S-Ac7-DOg​​ is an ​​ionizable lipid​​ engineered for optimized mRNA delivery to the retina, featuring a ​​sulfur-based ester bond​​ (S-Ac) and ​​dual oleyl glyceride chains​​ (DOg). Its pKa (~6.74) is finely tuned to enhance ​​endosomal escape​​ in acidic environments, enabling efficient cytosolic mRNA release. Unlike traditional lipids (e.g., C12-200, MC3), S-Ac7-DOg incorporates ​​biodegradable ester linkages​​ that hydrolyze intracellularly, minimizing lipid accumulation and reducing innate immune activation. In vitro, S-Ac7-DOg LNPs achieved >80% transfection efficiency in retinal cells (ARPE-19, MIO-M1) with ​​negligible cytokine secretion​​, outperforming MC3 and rivaling C12-200 while avoiding the latter’s high immunogenicity. In vivo, intravitreal delivery in mice showed ​​robust protein expression​​ in the optic nerve head (ONH) and Müller glia (75–100% of eyes), sustained for ≥7 days. Critically, it induced the ​​lowest immunogenicity​​ among tested lipids: minimal leukocyte infiltration (<1.5-fold vs. PBS), no microglial reactivity, and reduced GFAP upregulation.

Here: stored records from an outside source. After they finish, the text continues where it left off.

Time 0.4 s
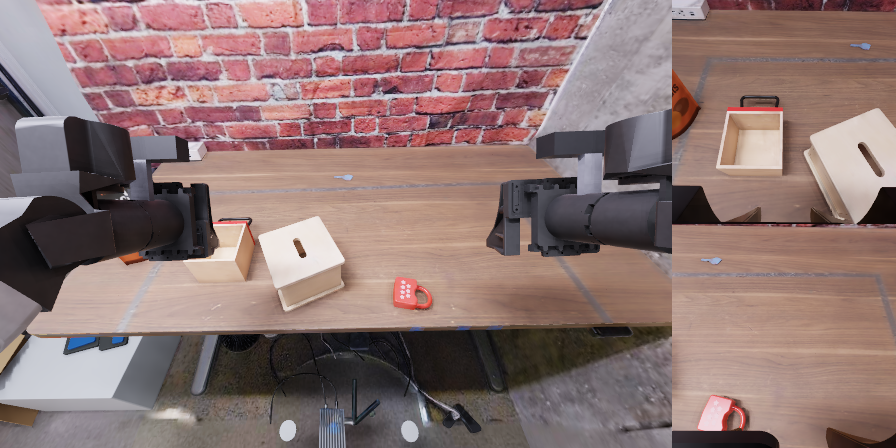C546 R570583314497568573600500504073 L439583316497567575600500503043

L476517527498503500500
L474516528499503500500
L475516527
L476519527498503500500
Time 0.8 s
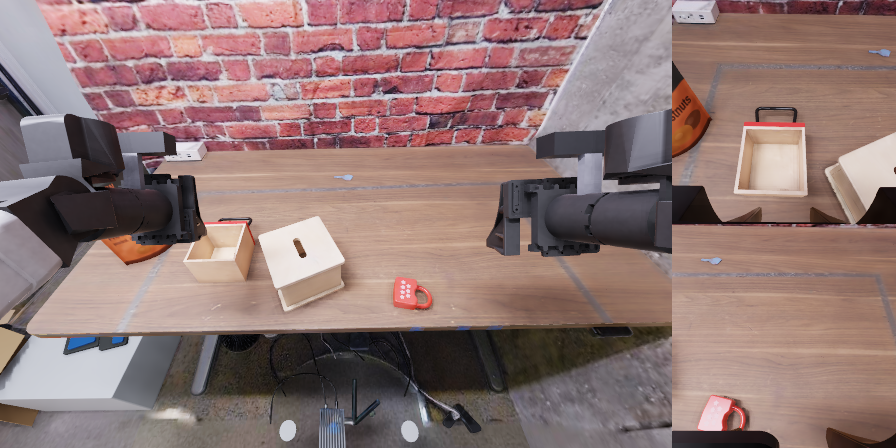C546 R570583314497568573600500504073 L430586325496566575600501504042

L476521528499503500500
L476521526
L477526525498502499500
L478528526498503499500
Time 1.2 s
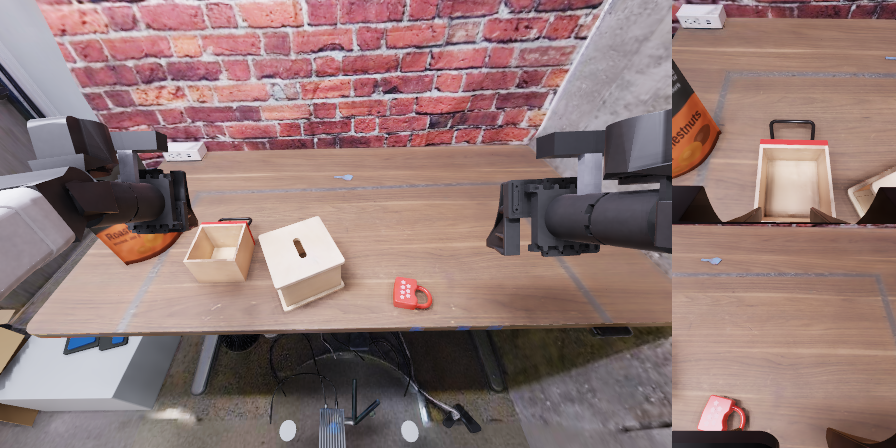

CVL1 (C24)​​ is an ionizable lipid developed by CureVac for mRNA delivery, featuring a vitamin E (α-tocopherol) core linked via a thioether bridge to piperidine-based cationic headgroups. Its unique design enables pH-dependent charge switching (neutral at physiological pH, cationic in endosomes) for efficient mRNA encapsulation and endosomal escape. Formulated in lipid nanoparticles (LNPs) with DPhyPS and PMOZ4, CVL1 preferentially targets spleen and lymph node dendritic cells (DCs), enhancing antigen presentation and T-cell immunity. Key advantages include high mRNA encapsulation (>90%), stability under lyophilization, and reduced liver accumulation compared to PEGylated LNPs. In preclinical studies, CVL1-based LNPs induced robust CD8+/CD4+ T-cell responses and IgG2a-dominant antibody titers against tumor antigens (e.g., Trp2). With a particle size of 70–120 nm and low polydispersity (PDI <0.2), CVL1 balances delivery efficiency and biocompatibility, making it ideal for cancer and infectious disease vaccines requiring strong cellular immunity. Its degradable ester and thioether bonds further improve safety profiles.

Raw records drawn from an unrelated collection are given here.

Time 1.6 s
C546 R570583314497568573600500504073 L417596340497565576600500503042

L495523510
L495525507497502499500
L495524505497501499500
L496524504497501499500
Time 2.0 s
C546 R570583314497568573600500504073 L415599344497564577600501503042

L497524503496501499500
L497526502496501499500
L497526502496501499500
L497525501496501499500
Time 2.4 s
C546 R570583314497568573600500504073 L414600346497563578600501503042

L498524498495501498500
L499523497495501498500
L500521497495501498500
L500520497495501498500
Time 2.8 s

Lipid-87​​ is an ionizable lipid developed by Generation Bio, characterized by its ​​tertiary amine group​​ for pH-dependent protonation and ​​dual C16/C17 aliphatic chains​​ that enhance hydrophobic stability.As the core component (47.5–57.5 mol%) of stealth lipid nanoparticles (LNPs), Lipid87 enables extended blood circulation (>24-hour half-life vs. 30 min for conventional LNPs) by synergizing with steric-stabilizing polymers (e.g., DSG-PEG₂₀₀₀-OMe), achieves >95% encapsulation efficiency for mRNA/ceDNA with low cytotoxicity (IC₅₀ >100 μM), and drives liver-specific targeting (>80% hepatocyte transfection at 0.5 mpk), effectively restoring 40% FIX activity in hemophilia B models for over 7 days.

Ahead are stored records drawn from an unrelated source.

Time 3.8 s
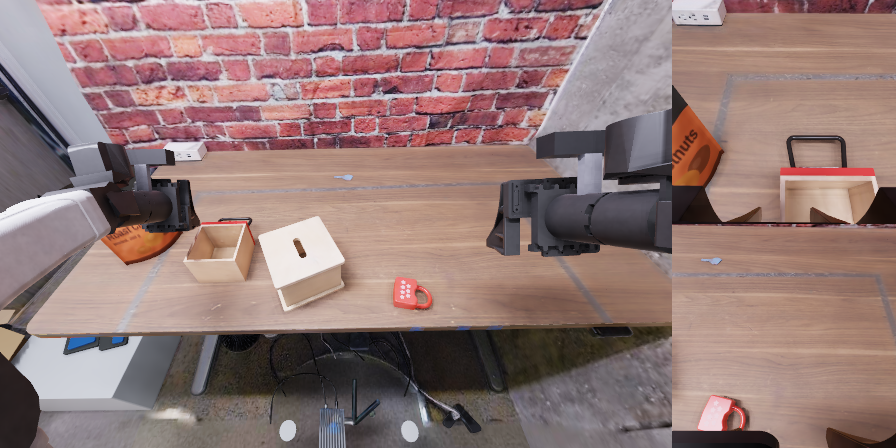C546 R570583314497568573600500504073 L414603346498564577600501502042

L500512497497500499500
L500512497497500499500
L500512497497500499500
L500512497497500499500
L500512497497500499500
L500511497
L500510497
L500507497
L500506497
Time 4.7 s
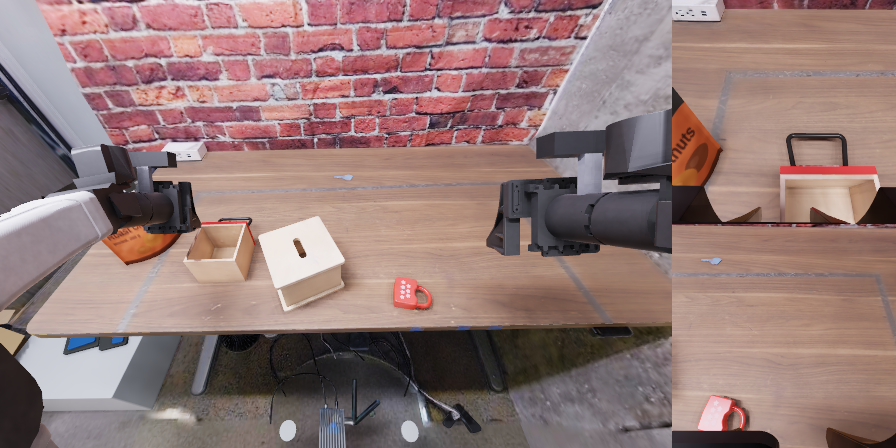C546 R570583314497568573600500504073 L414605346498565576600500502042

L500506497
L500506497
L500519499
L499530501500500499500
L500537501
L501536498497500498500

DODAP (hydrochloride) is an ionizable lipid. DODAP (hydrochloride) has the potential for the research of gene delivery.

THP1 is a tetrahydropyrimidine ionizable lipid for mRNA delivery. THP1 demonstrates higher transfection efficiency comparable to DLin-MC3-DMA (MC3). THP1 LNPs also demonstrates the ability to edit genes in specific liver tissues in a tdTomato transgenic mouse model.

12T-O14 is a amidine-incorporated degradable (AID) lipid for versatile mRNA delivery. 12T-O14-LNPs mediate efficient intramuscular delivery of mRNA vaccines and systemic delivery of mRNA therapeutics without noticeable toxicity. 12T-O14 serves as a superior supplementary lipid to redirect liver-tropic LNPs to selectively target the lung or spleen via simple adjustment of the formulation.